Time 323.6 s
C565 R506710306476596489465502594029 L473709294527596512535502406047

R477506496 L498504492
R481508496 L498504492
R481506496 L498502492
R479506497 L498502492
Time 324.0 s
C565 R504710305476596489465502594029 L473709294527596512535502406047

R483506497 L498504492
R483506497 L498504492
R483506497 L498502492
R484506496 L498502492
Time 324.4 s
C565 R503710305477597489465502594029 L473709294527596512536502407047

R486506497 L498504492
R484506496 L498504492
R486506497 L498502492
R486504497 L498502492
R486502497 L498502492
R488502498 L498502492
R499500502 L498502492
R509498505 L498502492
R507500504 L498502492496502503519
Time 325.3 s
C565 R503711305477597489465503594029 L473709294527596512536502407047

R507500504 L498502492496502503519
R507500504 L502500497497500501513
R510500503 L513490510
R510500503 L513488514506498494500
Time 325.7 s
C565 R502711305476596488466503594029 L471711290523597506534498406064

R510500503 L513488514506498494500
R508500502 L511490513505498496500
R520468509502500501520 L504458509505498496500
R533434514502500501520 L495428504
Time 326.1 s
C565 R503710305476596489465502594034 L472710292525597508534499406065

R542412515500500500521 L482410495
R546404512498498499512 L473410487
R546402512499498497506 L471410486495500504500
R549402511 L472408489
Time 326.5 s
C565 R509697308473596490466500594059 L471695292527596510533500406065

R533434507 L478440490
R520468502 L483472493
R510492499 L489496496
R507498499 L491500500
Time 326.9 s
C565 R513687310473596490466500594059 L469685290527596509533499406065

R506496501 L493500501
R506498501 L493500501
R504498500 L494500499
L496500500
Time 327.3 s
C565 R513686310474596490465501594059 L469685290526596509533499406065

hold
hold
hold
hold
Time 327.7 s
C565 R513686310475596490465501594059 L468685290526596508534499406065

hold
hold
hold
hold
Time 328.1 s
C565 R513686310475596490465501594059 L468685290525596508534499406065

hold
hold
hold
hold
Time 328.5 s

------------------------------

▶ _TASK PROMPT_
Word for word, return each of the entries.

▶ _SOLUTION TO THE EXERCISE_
Time 323.6 s
C565 R506710306476596489465502594029 L473709294527596512535502406047

R477506496 L498504492
R481508496 L498504492
R481506496 L498502492
R479506497 L498502492
Time 324.0 s
C565 R504710305476596489465502594029 L473709294527596512535502406047

R483506497 L498504492
R483506497 L498504492
R483506497 L498502492
R484506496 L498502492
Time 324.4 s
C565 R503710305477597489465502594029 L473709294527596512536502407047

R486506497 L498504492
R484506496 L498504492
R486506497 L498502492
R486504497 L498502492
R486502497 L498502492
R488502498 L498502492
R499500502 L498502492
R509498505 L498502492
R507500504 L498502492496502503519
Time 325.3 s
C565 R503711305477597489465503594029 L473709294527596512536502407047

R507500504 L498502492496502503519
R507500504 L502500497497500501513
R510500503 L513490510
R510500503 L513488514506498494500
Time 325.7 s
C565 R502711305476596488466503594029 L471711290523597506534498406064

R510500503 L513488514506498494500
R508500502 L511490513505498496500
R520468509502500501520 L504458509505498496500
R533434514502500501520 L495428504
Time 326.1 s
C565 R503710305476596489465502594034 L472710292525597508534499406065

R542412515500500500521 L482410495
R546404512498498499512 L473410487
R546402512499498497506 L471410486495500504500
R549402511 L472408489
Time 326.5 s
C565 R509697308473596490466500594059 L471695292527596510533500406065

R533434507 L478440490
R520468502 L483472493
R510492499 L489496496
R507498499 L491500500
Time 326.9 s
C565 R513687310473596490466500594059 L469685290527596509533499406065

R506496501 L493500501
R506498501 L493500501
R504498500 L494500499
L496500500
Time 327.3 s
C565 R513686310474596490465501594059 L469685290526596509533499406065

hold
hold
hold
hold
Time 327.7 s
C565 R513686310475596490465501594059 L468685290526596508534499406065

hold
hold
hold
hold
Time 328.1 s
C565 R513686310475596490465501594059 L468685290525596508534499406065

hold
hold
hold
hold
Time 328.5 s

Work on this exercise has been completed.